Once you have your answers, drop them into the reusable structure so they stay in front of you. The worksheet is where you do the thinking; the life goals template is where you keep it. The two are companions: the worksheet asks the questions, the template holds the answers. If you want the wider picture of how all of this fits, the life goals hub ties the pieces together.
Prefer a digital version that walks you through these same steps and keeps your weekly check-in for you?
Frequently Asked Questions
What is the difference between this worksheet and the life goals template?
The worksheet is a set of guided exercises that help you work out your answers, with prompts in a deliberate order. The template is the reusable structure you copy those answers into and keep in view. Use the worksheet to think, and the template to remember. Most people start here and move to the template once their answers are clear.
How long does the worksheet take to complete?
There is no fixed time, and rushing defeats the purpose. Many people spend perhaps an hour on the values and Three Futures exercises, leave them overnight, then spend another sitting on the Goal Plan. The weekly check-in afterwards takes only a few minutes. Treat the first pass as a draft you can refine.
Do I need to print it, or can I work through it on the page?
You can answer every prompt right here as you read, in a notebook beside you, or in any document you like. The exercises are written to be filled in wherever you are most likely to keep them. What matters is that your answers live somewhere you will look at again.

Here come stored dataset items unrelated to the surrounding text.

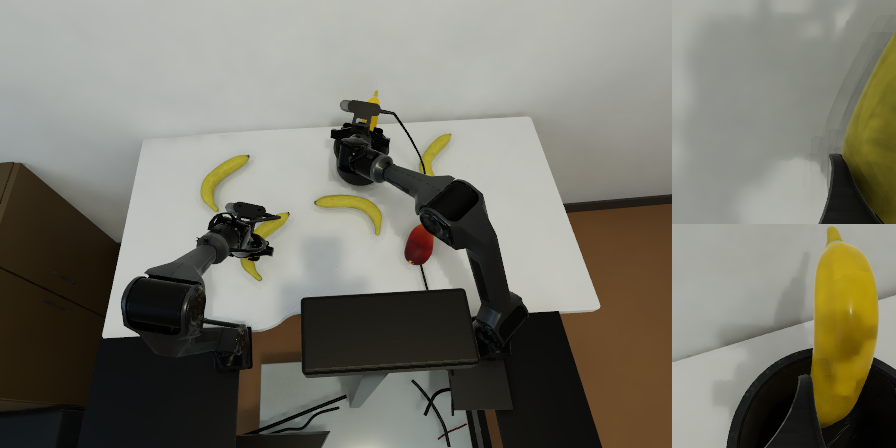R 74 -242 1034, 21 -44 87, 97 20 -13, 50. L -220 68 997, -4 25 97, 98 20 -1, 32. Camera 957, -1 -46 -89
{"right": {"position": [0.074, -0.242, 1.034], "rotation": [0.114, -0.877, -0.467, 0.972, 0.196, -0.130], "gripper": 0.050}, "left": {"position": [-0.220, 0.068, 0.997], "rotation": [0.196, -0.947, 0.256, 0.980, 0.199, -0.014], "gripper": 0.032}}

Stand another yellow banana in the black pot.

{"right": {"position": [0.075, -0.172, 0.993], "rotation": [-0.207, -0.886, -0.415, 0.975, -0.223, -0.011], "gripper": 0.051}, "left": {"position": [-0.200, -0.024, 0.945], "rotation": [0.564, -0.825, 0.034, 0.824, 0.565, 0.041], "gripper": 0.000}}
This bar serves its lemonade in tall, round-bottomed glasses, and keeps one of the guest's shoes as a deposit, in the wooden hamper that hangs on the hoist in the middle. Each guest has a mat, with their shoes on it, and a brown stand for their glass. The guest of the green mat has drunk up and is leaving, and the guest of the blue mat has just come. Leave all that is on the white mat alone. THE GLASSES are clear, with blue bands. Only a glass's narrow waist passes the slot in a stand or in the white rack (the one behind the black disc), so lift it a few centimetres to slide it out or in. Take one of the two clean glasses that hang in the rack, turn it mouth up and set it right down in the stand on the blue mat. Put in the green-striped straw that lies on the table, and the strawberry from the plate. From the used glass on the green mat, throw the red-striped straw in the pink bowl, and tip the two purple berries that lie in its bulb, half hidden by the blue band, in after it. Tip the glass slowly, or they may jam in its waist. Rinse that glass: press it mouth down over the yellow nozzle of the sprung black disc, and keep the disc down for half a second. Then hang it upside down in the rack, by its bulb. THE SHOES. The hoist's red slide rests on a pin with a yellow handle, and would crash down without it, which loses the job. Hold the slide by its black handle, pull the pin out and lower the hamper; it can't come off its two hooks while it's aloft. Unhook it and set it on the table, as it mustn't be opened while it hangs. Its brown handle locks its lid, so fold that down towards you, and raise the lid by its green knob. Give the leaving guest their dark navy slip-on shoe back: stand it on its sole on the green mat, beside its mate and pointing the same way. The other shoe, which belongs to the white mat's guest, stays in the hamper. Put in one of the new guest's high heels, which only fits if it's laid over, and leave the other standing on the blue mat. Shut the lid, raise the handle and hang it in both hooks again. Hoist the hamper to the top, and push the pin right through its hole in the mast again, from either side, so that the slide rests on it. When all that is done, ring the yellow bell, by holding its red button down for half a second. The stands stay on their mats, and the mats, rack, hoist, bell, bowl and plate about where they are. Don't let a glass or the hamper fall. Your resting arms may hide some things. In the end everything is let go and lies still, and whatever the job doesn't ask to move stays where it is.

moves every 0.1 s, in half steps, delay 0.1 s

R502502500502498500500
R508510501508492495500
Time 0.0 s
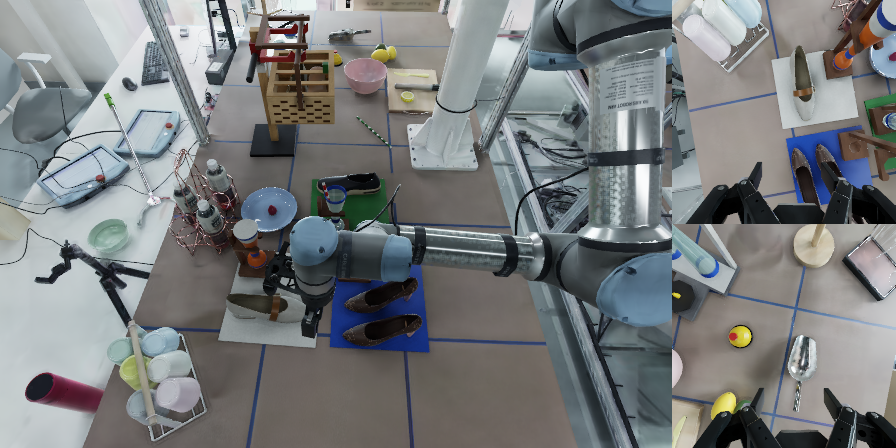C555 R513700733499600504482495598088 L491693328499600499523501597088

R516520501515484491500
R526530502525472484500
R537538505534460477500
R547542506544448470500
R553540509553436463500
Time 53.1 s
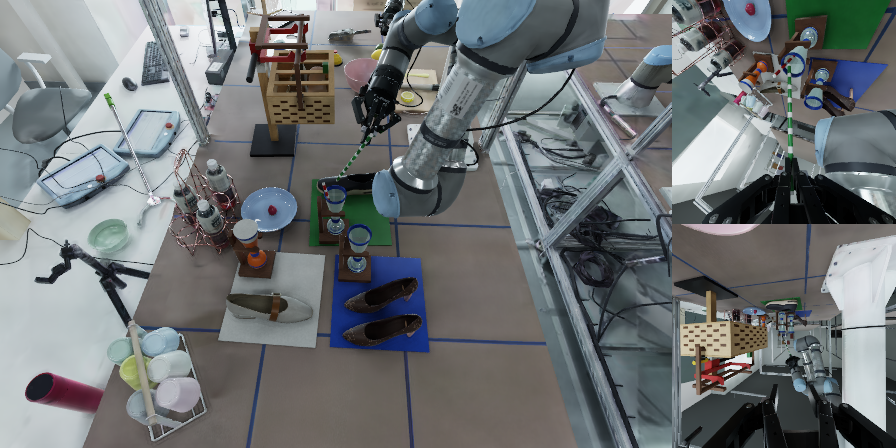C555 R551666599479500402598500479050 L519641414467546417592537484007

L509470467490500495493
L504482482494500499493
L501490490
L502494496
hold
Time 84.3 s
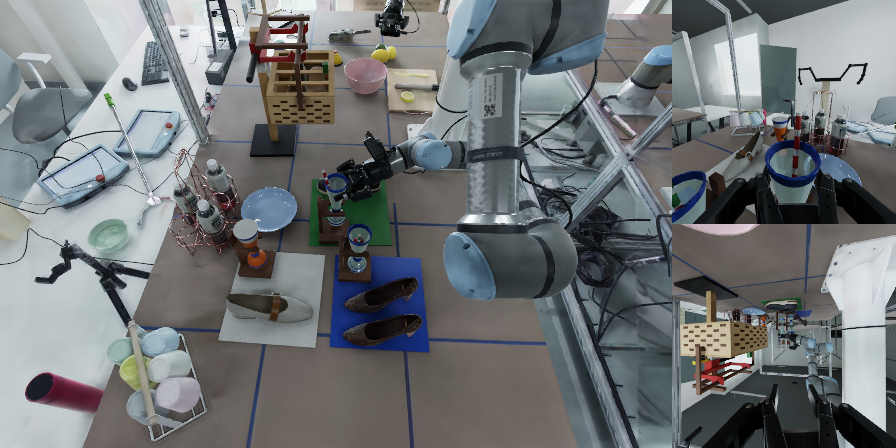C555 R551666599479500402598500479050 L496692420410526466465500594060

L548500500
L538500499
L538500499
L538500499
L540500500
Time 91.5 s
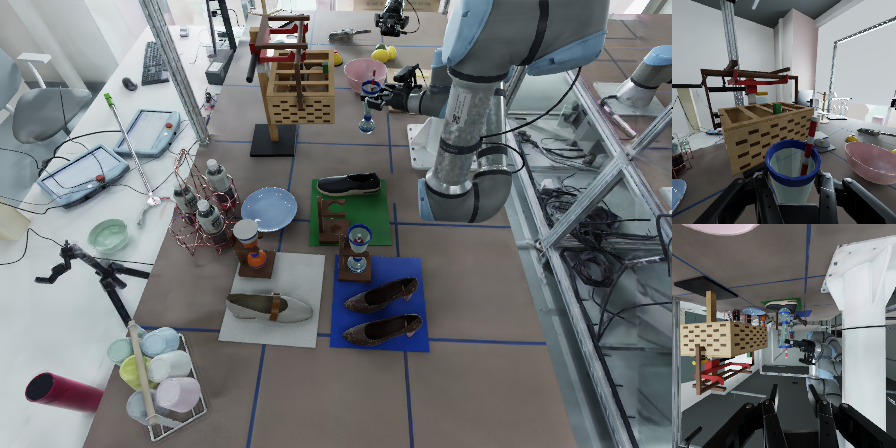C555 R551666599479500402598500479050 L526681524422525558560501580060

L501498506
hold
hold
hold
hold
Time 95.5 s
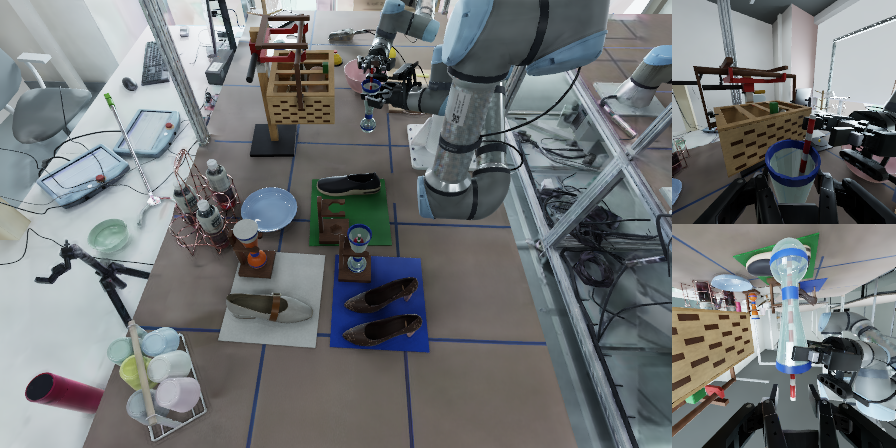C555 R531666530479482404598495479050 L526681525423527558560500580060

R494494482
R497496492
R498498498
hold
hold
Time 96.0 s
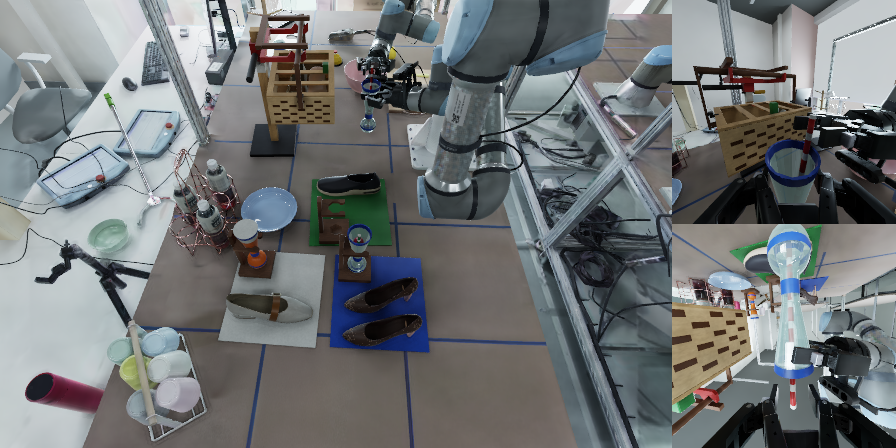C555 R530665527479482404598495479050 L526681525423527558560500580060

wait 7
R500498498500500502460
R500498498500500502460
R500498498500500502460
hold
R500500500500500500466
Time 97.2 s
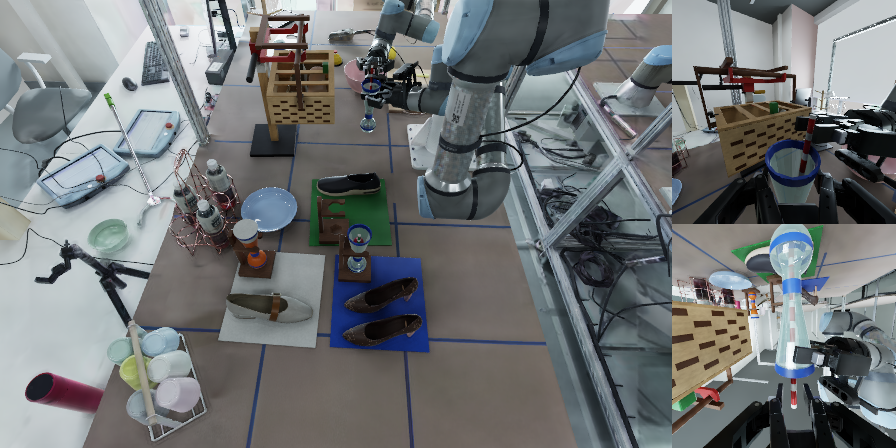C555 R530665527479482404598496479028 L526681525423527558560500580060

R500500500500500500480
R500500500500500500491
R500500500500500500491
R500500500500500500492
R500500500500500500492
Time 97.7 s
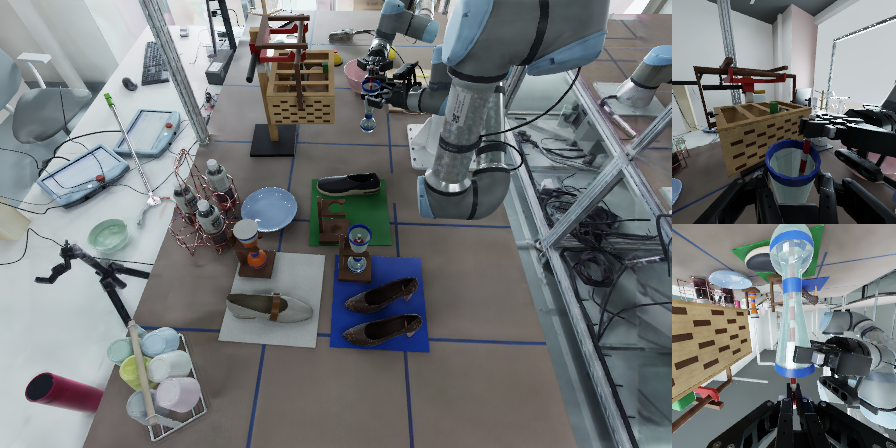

What is a Summit Goal, and how is it different from a normal goal?
A Summit Goal is the single, longer-term ambition that everything else points toward. A normal goal might sit at any level and in any direction. The Summit Goal sits at the top of the Goal Cascade and gives your annual, quarterly, monthly, and weekly goals a shared destination, so your smaller efforts pull in the same direction.
What if my answers change after I finish?
They should, and that is healthy. Values clarify, circumstances shift, and a goal you set in good faith can stop fitting. The weekly check-in includes a prompt for exactly this, asking whether your plan still points where you want to go. Treat the worksheet as a living draft, not a contract.
Can I use the worksheet for more than one goal at a time?
You can, but it is usually wiser not to. A single Summit Goal is easier to plan around and far easier to protect from friction. If two ambitions genuinely matter, run the worksheet for each separately rather than blending them, and be honest about which one comes first when your week gets crowded.